WATERTOWN — The Armenian Museum of America (ALMA) and the National Association for Armenian Studies and Research (NAASR) present “The Story Behind ‘The Smoking Gun’: A Presentation of Never-Before-Seen Documents” by Dr. Taner Akçam on Thursday, May 11 at 7 p.m., at the third-floor gallery of the museum at 7 p.m.
On April 23, the New York Times published an article about Akçam’s recent work. The article focused on an Ottoman document Akçam states is “the smoking gun,” which demonstrates the Ottoman government’s awareness of, and involvement in, the elimination of the Armenian population.

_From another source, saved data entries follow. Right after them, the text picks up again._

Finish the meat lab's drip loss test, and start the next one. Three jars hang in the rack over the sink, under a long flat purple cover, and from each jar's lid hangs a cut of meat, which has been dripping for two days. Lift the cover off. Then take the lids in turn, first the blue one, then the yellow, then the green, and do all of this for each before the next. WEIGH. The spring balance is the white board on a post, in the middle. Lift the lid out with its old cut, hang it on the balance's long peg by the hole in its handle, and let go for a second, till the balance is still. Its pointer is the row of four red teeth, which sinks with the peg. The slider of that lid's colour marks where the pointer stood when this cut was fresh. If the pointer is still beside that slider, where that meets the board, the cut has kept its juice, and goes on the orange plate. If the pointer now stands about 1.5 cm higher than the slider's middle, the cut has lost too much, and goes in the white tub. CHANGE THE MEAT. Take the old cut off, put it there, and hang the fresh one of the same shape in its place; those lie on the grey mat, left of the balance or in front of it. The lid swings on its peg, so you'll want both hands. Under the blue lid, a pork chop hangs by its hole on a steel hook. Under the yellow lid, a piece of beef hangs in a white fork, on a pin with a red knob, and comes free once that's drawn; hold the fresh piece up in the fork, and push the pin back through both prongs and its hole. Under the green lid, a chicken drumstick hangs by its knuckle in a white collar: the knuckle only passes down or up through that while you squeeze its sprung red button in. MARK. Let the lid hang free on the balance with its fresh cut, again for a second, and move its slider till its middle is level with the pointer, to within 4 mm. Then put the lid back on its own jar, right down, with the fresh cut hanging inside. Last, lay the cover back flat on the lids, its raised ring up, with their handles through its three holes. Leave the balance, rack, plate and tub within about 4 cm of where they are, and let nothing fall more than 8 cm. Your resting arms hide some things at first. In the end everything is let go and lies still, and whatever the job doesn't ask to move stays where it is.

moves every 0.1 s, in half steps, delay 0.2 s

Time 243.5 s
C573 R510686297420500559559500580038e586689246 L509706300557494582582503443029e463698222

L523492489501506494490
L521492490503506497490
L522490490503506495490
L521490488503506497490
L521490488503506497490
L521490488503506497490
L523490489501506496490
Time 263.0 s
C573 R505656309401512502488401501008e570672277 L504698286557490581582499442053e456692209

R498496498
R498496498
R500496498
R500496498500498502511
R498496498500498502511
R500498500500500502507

The document, acknowledged as authentic by the post-World War I Ottoman government, helped convict its author, Behaeddin Shakir, one of the founders of the Committee of Union and Progress, as one of the masterminds of the Armenian Genocide.
However, this key piece of evidence, along with other damning documents used during the post-war Constantinople trials of the perpetrators, vanished. Or so it seemed. In the course of examining the archive of the late Fr. Krikor Guerguerian, Akçam discovered that the Armenian Catholic priest had made photographic copies of Shakir’s telegram and other crucial documents.
This presentation will be the first time this and other documents have ever been discussed in public.
Akçam is the Robert Aram and Marianne Kaloosdian and Stephen and Marian Mugar Chair in Armenian Genocide Studies at Clark University.